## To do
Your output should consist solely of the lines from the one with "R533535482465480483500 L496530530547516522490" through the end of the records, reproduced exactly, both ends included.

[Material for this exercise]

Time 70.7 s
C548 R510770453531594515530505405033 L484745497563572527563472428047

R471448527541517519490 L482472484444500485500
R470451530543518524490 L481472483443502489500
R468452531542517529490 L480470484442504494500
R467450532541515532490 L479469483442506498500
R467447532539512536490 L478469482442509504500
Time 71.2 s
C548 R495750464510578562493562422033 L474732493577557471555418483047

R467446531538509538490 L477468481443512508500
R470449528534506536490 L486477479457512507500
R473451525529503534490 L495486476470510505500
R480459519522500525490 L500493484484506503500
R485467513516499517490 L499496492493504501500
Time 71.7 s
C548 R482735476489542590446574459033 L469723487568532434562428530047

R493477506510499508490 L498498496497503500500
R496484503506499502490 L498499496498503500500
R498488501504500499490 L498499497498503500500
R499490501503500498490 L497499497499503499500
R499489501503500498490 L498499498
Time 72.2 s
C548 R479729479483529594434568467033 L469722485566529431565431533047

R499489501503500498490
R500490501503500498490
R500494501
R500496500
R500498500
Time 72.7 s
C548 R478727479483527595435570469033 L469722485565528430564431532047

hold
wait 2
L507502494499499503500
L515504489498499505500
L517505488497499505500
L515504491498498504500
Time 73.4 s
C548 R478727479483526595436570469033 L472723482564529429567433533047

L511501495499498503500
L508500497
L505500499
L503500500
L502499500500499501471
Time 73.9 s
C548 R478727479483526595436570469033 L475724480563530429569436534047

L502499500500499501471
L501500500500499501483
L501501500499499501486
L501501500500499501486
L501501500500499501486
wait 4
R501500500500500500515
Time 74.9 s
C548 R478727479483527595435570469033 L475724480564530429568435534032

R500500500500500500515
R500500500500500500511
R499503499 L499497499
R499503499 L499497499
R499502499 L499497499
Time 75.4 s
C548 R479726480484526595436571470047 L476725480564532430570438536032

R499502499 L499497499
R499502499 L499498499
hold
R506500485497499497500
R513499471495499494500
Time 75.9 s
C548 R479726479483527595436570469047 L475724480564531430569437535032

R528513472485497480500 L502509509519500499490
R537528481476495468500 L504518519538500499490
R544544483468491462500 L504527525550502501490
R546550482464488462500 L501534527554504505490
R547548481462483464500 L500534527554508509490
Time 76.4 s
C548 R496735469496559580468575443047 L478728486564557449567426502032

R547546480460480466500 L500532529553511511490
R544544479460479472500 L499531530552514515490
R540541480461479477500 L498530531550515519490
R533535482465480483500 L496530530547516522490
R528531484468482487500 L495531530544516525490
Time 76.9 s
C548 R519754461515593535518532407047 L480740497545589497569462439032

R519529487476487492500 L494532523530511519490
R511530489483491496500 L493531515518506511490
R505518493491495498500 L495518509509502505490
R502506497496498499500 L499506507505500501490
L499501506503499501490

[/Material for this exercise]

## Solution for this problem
R533535482465480483500 L496530530547516522490
R528531484468482487500 L495531530544516525490
Time 76.9 s
C548 R519754461515593535518532407047 L480740497545589497569462439032

R519529487476487492500 L494532523530511519490
R511530489483491496500 L493531515518506511490
R505518493491495498500 L495518509509502505490
R502506497496498499500 L499506507505500501490
L499501506503499501490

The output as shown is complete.